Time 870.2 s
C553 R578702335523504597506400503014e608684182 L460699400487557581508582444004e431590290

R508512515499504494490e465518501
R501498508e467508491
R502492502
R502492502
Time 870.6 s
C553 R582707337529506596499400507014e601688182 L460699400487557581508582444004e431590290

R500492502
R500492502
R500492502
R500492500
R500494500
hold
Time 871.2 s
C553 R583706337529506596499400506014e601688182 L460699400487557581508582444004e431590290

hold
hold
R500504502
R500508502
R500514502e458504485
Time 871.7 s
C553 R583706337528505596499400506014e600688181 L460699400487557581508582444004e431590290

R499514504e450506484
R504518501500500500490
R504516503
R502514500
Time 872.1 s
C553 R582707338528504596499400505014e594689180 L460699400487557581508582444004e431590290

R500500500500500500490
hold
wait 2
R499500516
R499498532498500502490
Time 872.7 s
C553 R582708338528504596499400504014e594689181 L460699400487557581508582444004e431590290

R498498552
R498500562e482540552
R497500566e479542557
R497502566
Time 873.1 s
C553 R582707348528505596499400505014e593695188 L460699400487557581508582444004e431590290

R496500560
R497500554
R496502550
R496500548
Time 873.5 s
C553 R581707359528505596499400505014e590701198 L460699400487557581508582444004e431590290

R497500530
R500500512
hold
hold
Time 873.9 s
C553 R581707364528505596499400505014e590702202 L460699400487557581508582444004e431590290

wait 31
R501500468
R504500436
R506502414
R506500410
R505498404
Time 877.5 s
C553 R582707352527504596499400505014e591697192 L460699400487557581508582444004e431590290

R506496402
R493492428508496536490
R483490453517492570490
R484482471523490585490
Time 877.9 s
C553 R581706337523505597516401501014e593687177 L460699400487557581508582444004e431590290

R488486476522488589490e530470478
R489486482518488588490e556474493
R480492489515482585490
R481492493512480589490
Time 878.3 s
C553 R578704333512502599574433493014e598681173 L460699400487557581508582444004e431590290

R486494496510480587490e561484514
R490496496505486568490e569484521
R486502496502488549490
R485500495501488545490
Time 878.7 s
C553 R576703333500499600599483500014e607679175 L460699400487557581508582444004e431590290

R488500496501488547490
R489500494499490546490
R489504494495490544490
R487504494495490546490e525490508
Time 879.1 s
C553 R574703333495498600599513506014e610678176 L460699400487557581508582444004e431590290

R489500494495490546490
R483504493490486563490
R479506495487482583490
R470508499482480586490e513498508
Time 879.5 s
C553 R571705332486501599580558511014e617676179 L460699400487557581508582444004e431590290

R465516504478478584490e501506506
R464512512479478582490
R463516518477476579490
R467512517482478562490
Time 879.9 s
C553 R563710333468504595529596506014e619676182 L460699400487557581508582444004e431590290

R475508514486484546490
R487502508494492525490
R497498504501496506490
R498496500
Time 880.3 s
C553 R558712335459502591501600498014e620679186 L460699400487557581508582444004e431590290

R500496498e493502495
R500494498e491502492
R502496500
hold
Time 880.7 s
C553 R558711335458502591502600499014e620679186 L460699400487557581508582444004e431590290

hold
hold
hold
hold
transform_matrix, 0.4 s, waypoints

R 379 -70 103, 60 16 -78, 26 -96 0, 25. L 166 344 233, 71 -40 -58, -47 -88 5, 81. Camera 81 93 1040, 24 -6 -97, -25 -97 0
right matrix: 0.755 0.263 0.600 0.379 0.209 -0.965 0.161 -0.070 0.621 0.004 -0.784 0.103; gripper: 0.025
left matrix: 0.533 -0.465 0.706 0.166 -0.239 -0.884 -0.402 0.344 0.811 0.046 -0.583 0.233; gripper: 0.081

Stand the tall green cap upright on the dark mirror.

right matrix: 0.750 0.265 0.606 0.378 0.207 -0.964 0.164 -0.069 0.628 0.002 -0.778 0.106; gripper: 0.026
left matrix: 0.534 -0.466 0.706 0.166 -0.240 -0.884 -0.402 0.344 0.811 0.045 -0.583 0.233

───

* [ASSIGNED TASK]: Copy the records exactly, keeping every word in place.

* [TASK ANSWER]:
Time 870.2 s
C553 R578702335523504597506400503014e608684182 L460699400487557581508582444004e431590290

R508512515499504494490e465518501
R501498508e467508491
R502492502
R502492502
Time 870.6 s
C553 R582707337529506596499400507014e601688182 L460699400487557581508582444004e431590290

R500492502
R500492502
R500492502
R500492500
R500494500
hold
Time 871.2 s
C553 R583706337529506596499400506014e601688182 L460699400487557581508582444004e431590290

hold
hold
R500504502
R500508502
R500514502e458504485
Time 871.7 s
C553 R583706337528505596499400506014e600688181 L460699400487557581508582444004e431590290

R499514504e450506484
R504518501500500500490
R504516503
R502514500
Time 872.1 s
C553 R582707338528504596499400505014e594689180 L460699400487557581508582444004e431590290

R500500500500500500490
hold
wait 2
R499500516
R499498532498500502490
Time 872.7 s
C553 R582708338528504596499400504014e594689181 L460699400487557581508582444004e431590290

R498498552
R498500562e482540552
R497500566e479542557
R497502566
Time 873.1 s
C553 R582707348528505596499400505014e593695188 L460699400487557581508582444004e431590290

R496500560
R497500554
R496502550
R496500548
Time 873.5 s
C553 R581707359528505596499400505014e590701198 L460699400487557581508582444004e431590290

R497500530
R500500512
hold
hold
Time 873.9 s
C553 R581707364528505596499400505014e590702202 L460699400487557581508582444004e431590290

wait 31
R501500468
R504500436
R506502414
R506500410
R505498404
Time 877.5 s
C553 R582707352527504596499400505014e591697192 L460699400487557581508582444004e431590290

R506496402
R493492428508496536490
R483490453517492570490
R484482471523490585490
Time 877.9 s
C553 R581706337523505597516401501014e593687177 L460699400487557581508582444004e431590290

R488486476522488589490e530470478
R489486482518488588490e556474493
R480492489515482585490
R481492493512480589490
Time 878.3 s
C553 R578704333512502599574433493014e598681173 L460699400487557581508582444004e431590290

R486494496510480587490e561484514
R490496496505486568490e569484521
R486502496502488549490
R485500495501488545490
Time 878.7 s
C553 R576703333500499600599483500014e607679175 L460699400487557581508582444004e431590290

R488500496501488547490
R489500494499490546490
R489504494495490544490
R487504494495490546490e525490508
Time 879.1 s
C553 R574703333495498600599513506014e610678176 L460699400487557581508582444004e431590290

R489500494495490546490
R483504493490486563490
R479506495487482583490
R470508499482480586490e513498508
Time 879.5 s
C553 R571705332486501599580558511014e617676179 L460699400487557581508582444004e431590290

R465516504478478584490e501506506
R464512512479478582490
R463516518477476579490
R467512517482478562490
Time 879.9 s
C553 R563710333468504595529596506014e619676182 L460699400487557581508582444004e431590290

R475508514486484546490
R487502508494492525490
R497498504501496506490
R498496500
Time 880.3 s
C553 R558712335459502591501600498014e620679186 L460699400487557581508582444004e431590290

R500496498e493502495
R500494498e491502492
R502496500
hold
Time 880.7 s
C553 R558711335458502591502600499014e620679186 L460699400487557581508582444004e431590290

hold
hold
hold
hold
transform_matrix, 0.4 s, waypoints

R 379 -70 103, 60 16 -78, 26 -96 0, 25. L 166 344 233, 71 -40 -58, -47 -88 5, 81. Camera 81 93 1040, 24 -6 -97, -25 -97 0
right matrix: 0.755 0.263 0.600 0.379 0.209 -0.965 0.161 -0.070 0.621 0.004 -0.784 0.103; gripper: 0.025
left matrix: 0.533 -0.465 0.706 0.166 -0.239 -0.884 -0.402 0.344 0.811 0.046 -0.583 0.233; gripper: 0.081

Stand the tall green cap upright on the dark mirror.

right matrix: 0.750 0.265 0.606 0.378 0.207 -0.964 0.164 -0.069 0.628 0.002 -0.778 0.106; gripper: 0.026
left matrix: 0.534 -0.466 0.706 0.166 -0.240 -0.884 -0.402 0.344 0.811 0.045 -0.583 0.233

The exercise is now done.